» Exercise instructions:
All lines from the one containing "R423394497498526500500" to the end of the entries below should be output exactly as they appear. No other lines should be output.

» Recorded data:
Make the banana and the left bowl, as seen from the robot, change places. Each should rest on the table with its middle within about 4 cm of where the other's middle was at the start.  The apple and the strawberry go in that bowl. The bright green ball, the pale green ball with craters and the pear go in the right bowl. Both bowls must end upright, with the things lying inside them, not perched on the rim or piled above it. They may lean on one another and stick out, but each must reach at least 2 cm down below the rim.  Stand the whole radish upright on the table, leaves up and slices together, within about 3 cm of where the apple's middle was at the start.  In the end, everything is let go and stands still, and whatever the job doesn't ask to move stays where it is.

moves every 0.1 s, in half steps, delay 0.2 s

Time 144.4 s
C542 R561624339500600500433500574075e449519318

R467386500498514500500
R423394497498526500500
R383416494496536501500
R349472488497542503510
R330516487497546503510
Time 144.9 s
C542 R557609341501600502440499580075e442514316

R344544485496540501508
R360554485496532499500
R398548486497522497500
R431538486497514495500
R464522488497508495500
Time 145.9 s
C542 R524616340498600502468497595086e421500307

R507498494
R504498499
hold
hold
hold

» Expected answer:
R423394497498526500500
R383416494496536501500
R349472488497542503510
R330516487497546503510
Time 144.9 s
C542 R557609341501600502440499580075e442514316

R344544485496540501508
R360554485496532499500
R398548486497522497500
R431538486497514495500
R464522488497508495500
Time 145.9 s
C542 R524616340498600502468497595086e421500307

R507498494
R504498499
hold
hold
hold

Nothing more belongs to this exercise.